Confusion surrounds another death linked to a triple-zero failure days after a catastrophic Optus outage, as the responsible department is grilled for keeping it quiet.
TPG Telecom chief executive Inaki Berroeta on Tuesday said his company discovered another customer was unable to call triple zero because their phone was not compatible with the 4G emergency network.
The person got through by alternate means five minutes later but is believed to have died on September 24, which TPG claims it only learned of on Monday night.

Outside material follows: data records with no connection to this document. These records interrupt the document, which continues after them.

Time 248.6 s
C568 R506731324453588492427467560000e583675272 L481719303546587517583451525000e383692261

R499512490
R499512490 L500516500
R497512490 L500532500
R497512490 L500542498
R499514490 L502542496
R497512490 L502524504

Communications department representatives were caught off-guard by the revelation, having been told by TPG on September 26 there was no death linked to the incident.
Telstra chief Vicki Brady told the same inquiry her organisation knew about the death the day it happened, while no telco or government has told a series of public hearings in the months since about the incident.
Communications department first assistant secretary Sam Grunhard said he learned of the incident on September 24 and promptly told the office of Communications Minister Anika Wells.
But two days later, TPG incorrectly told the department there was no death.
“Everyone in the department and the minister's office were very relieved to learn that, in fact, there was no fatality associated with this incident,” Mr Grunhard told the inquiry.

Senators were appalled the department had not shared details about the incident and not probed what had happened with the TPG issue.
“Laissez-faire is exactly what’s coming across,” Nationals senator Ross Cadell said.
“You're saying ‘we got this call and we thought it was another outage, but then it was just a handset issue’ … no, someone had died with the information you had."
Despite intense publicity surrounding three deaths linked to a major Optus outage on September 18, the TPG-linked death six days later was not addressed publicly until the hearing on Tuesday.

Ms Brady said Telstra had never raised the death in meetings with Ms Wells, or at a roundtable of telco chiefs in October.
Greens senator Sarah Hanson-Young said she was "flabbergasted" no one within the industry declared someone else had died.
"Not at one point in this did anyone within the industry want to fess up and say there'd been another death six days later," she said.
"It's a cover-up. You're all looking after yourselves."
The person lived in Wentworth Falls in the NSW Blue Mountains, although TPG was yet to confirm details of the incident with emergency services and could not provide further details to the inquiry.

Ms Wells was in New York promoting a social media ban at the time of the death.
Investigations are underway into what happened and why the department and the communications watchdog weren't provided the correct details, a federal government spokesperson said.
"It is disturbing to hear about this tragic outcome," the spokesperson said.
It is the second death linked to services from TPG, which also operates the Vodafone and Lebara brands in Australia, after a customer failed to reach triple zero on November 13.
Early investigations into TPG's November incident pointed to the customer's ageing Samsung phone using software incompatible with making triple-zero calls.
TPG has said it made regulators aware of the problem at the end of 2023 before the national 3G network shutdown.
Under Australian laws, telcos are required to block devices if they are unable to call triple zero.

Samsung mobile division head Eric Chou said about 98,000 devices needed a software update to be able to access triple zero.
Samsung has identified 11 models needing replacement and another 60 requiring a software update to overcome the 3G network issue.
The Samsung-specific issue with the Vodafone network was discovered by Telstra and Optus in late-October, a year after the two telcos turned off 3G.